Baking
Chocolate Chips Conversion
Chocolate Chips weighs 170g per US cup.
| Amount | Grams | Ounces |
|---|---|---|
| 1 cup | 170.0 g | 6.00 oz |
| 1/2 cup | 85.0 g | 3.00 oz |
| 1/4 cup | 42.5 g | 1.50 oz |
| 1 tbsp | 10.6 g | 0.37 oz |
| 1 tsp | 3.5 g | 0.12 oz |
| 100 g | 100.0 g | 3.53 oz |
Need a different amount? Use the full Ingredient Converter tool.
Chocolate chips weigh 170 grams per cup, and they're a genuinely different product from a bar of baking or eating chocolate despite sharing the same base ingredients — chips are formulated with less cocoa butter and added stabilizers specifically so they hold their shape rather than fully melting and spreading when baked into cookies at typical oven temperatures.
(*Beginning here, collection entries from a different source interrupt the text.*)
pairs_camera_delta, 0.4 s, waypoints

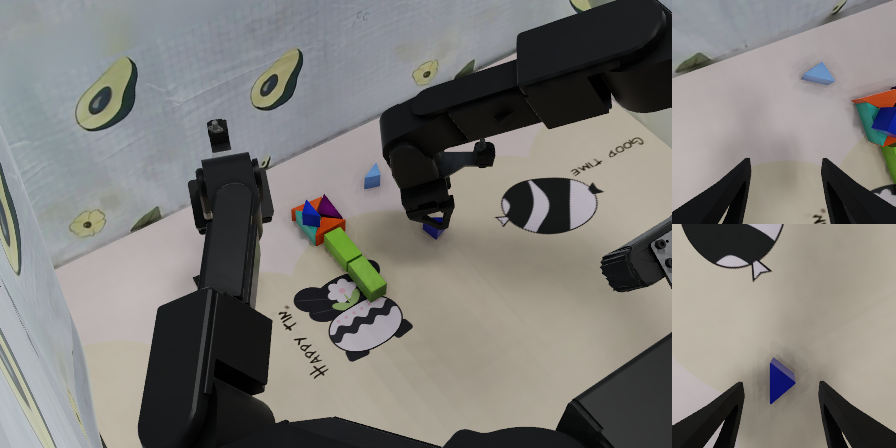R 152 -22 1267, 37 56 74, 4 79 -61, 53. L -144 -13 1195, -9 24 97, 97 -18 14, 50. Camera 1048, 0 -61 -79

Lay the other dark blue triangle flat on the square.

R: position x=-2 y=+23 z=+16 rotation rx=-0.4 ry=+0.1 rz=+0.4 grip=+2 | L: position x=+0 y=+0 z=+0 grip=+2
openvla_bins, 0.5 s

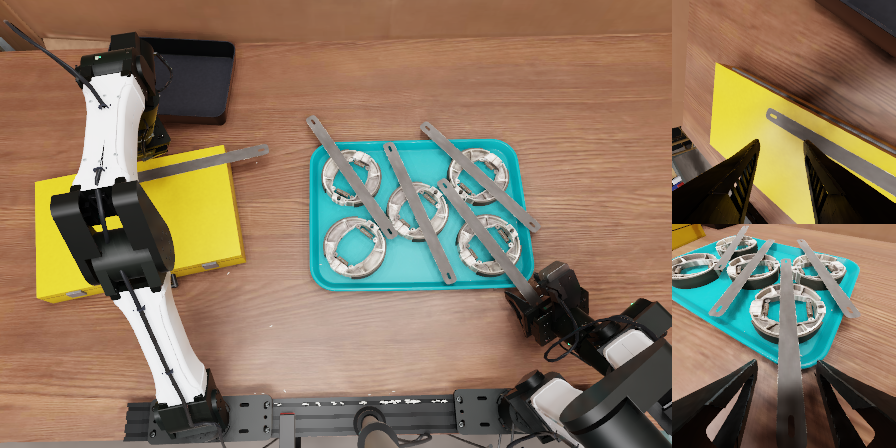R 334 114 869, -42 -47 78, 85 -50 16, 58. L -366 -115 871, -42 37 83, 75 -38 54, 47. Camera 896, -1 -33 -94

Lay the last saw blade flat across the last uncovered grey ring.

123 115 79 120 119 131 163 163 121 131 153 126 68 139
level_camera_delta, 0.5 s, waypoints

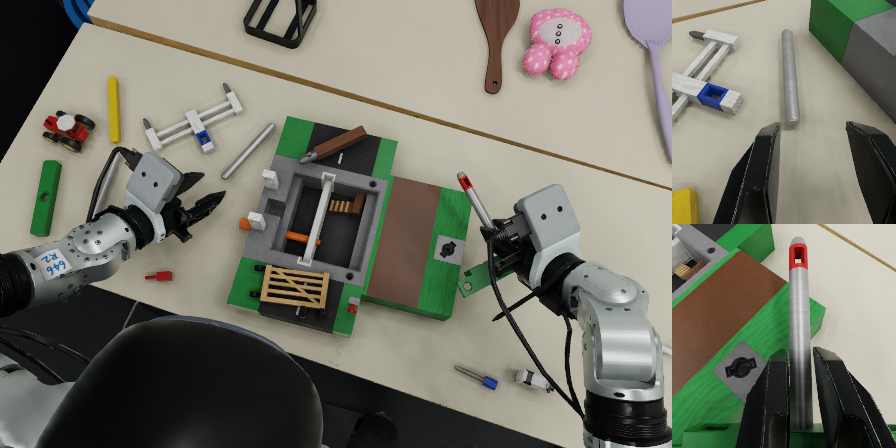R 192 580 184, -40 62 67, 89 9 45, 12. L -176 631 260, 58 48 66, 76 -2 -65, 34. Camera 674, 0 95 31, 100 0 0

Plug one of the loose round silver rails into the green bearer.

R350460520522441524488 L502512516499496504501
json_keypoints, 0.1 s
That stabilized structure is exactly why chocolate chips don't melt as smoothly as chopped baking chocolate when deliberately melted for a ganache, ganache-based frosting, or dipping sauce — the same stabilizers that keep a chip's shape intact in a cookie work against a silky, fully fluid melt, which is why recipes that need chocolate to melt completely and smoothly often specify baking chocolate or a bar rather than chips.
Semi-sweet, bittersweet, milk, and white chocolate chips all differ in their cocoa solids and sugar content, and while this site's conversion figure applies reasonably consistently across chip types, their behavior in baking (how much they melt versus hold shape, how sweet the finished product tastes) varies more than the weight-per-cup number alone would suggest.
Standard chocolate chips' cup weight (170g) can vary a bit by brand and chip size, since chip shape (designed to hold its form during baking rather than melt completely flat) affects how densely they pack — mini chocolate chips, being smaller, pack more densely per cup than standard-size chips, a real enough difference that a recipe specifying one size shouldn't be assumed interchangeable with the other by cup measure alone.
Chocolate chips are formulated with a slightly different fat balance than chocolate bars specifically so they hold their shape when baked rather than spreading flat — which is why melting chocolate chips for a smooth ganache or dipping sauce can sometimes turn out grainier than melting a bar meant for that purpose.
Frequently asked questions
Why don't chocolate chips melt into a smooth puddle the way a chocolate bar does?
Chip manufacturers deliberately cut back on cocoa butter and work in stabilizers so the chips keep their shape through a normal cookie bake rather than spreading flat — that exact engineering, though, is what fights you if you're trying to melt a bag of chips down into something silky for a ganache.
Can I substitute chopped baking chocolate for chocolate chips in a cookie recipe?
Yes — chopped chocolate will actually melt more and spread further into the dough than chips would, giving a different visual result (streaky, melted pockets rather than distinct chip shapes) but a genuinely good one for many cookie styles.
Does the weight-per-cup figure differ between semi-sweet, milk, and white chocolate chips?
Close enough to share this site's 170g/cup figure across chip types — the differences between them are in cocoa solids and sugar content, which affect flavor and melting behavior more than they affect overall density.
Why do some chocolate chip recipes specifically call for mini chips instead of standard size?
Mini chips distribute more evenly throughout a batter or dough and can create a more consistent chocolate presence in every bite, especially useful in thinner baked goods like a chocolate chip pancake or a thin cookie where standard chips might clump unevenly.
Are dairy-free or vegan chocolate chips measured the same way?
Close enough for practical purposes — most dairy-free chocolate chips are formulated to a similar density and stabilization approach as standard chips, so this site's conversion figure works as a reasonable estimate for either.